Dunque è mafia, “Mafia Capitale”, non più solo nella definizione scelta da Procura e Carabinieri per dare il nome all’inchiesta che portò agli arresti di 4 anni fa: lo dicono le condanne inflitte dalla Corte d’Appello di Roma, pur con delle riduzioni di pena (in particolare da 20 anni a 14 anni e sei mesi per Massimo Carminati e da 19 anni a 18 e 4 mesi per Salvatore Buzzi, da 11 a 8 anni e 8 mesi per Luca Gramazio) e quei 18 imputati che i giudici hanno ritenuto responsabili dei reati di associazione a delinquere di stampo mafioso, o di  concorso esterno nell’associazione, o ai quali, ancora, hanno attribuito l’aggravante del metodo mafioso previsto dall’articolo 7 della legge del 1991. Tra i 18 compaiono figure non certo di secondo piano  della scena politica e del mondo imprenditoriale romano come l’ex consigliere comunale e poi regionale di Forza Italia Luca Gramazio e Franco Panzironi ex amministratore delegato dell’azienda municipalizzata dei rifiuti di Roma, l’Ama.
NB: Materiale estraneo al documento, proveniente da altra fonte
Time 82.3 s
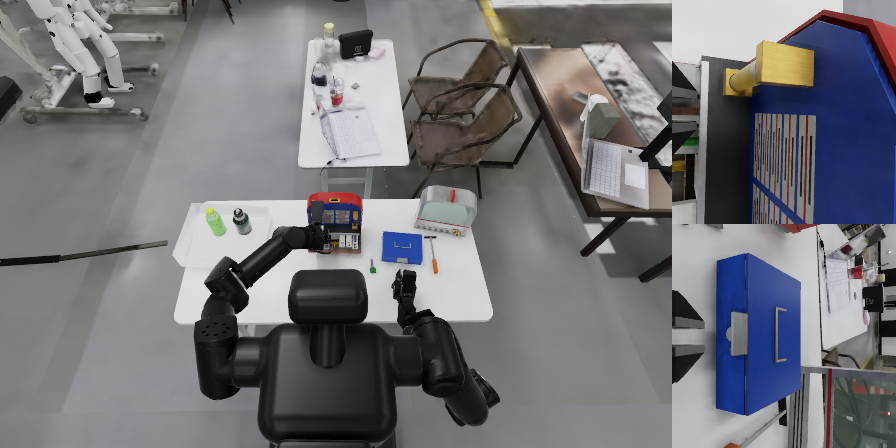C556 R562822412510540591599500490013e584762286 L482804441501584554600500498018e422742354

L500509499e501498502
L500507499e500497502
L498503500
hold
Non se l’aspettavano i difensori di Carminati, Buzzi e degli altri imputati accusati di associazione mafiosa. Anzi, è ragionevole ritenere che attendessero un alleggerimento delle condanne inflitte in primo grado, riduzioni di pena magari più consistenti di quelli che, comunque, sono state accordate – ritoccando qua e la, assolvendo da alcuni reati meno rilevanti, intervenendo su alcune circostanze aggravanti, negate come delle recidive, riconoscendo invece qualche attenuante generica.

Ma la condanna per mafia no: quella i difensori la consideravano improbabile se non impossibile.

Così, nell’aula bunker di Rebibbia, rispondendo alle domande dei giornalisti, ancora un po’ disorientati, hanno manifestato sorpresa, disappunto con critiche pesanti all’impianto del processo e dell’inchiesta. “Vedo che per molti cittadini da oggi è molto pericoloso vivere in Italia, è una bruttissima pagina per la giustizia del nostro Paese”, ha detto, ad esempio, il difensore di Salvatore Buzzi. Altrettanto duro il legale di Carminati: “Ormai il processo penale è diventato uno strumento di tutela sociale, attraverso il processo penale la magistratura si arroga un compito che non le compete di moralizzare la società. Qualunque cosa avvenga si apre una inchiesta, questi mettono bocca su tutto e tutti”. E ancora: “…Ormai le indagini si svolgono solo guardando dal buco della serratura e su questo si costruiscono indagini monstre”.

Affermazioni che, a dir poco, lasciano interdetti.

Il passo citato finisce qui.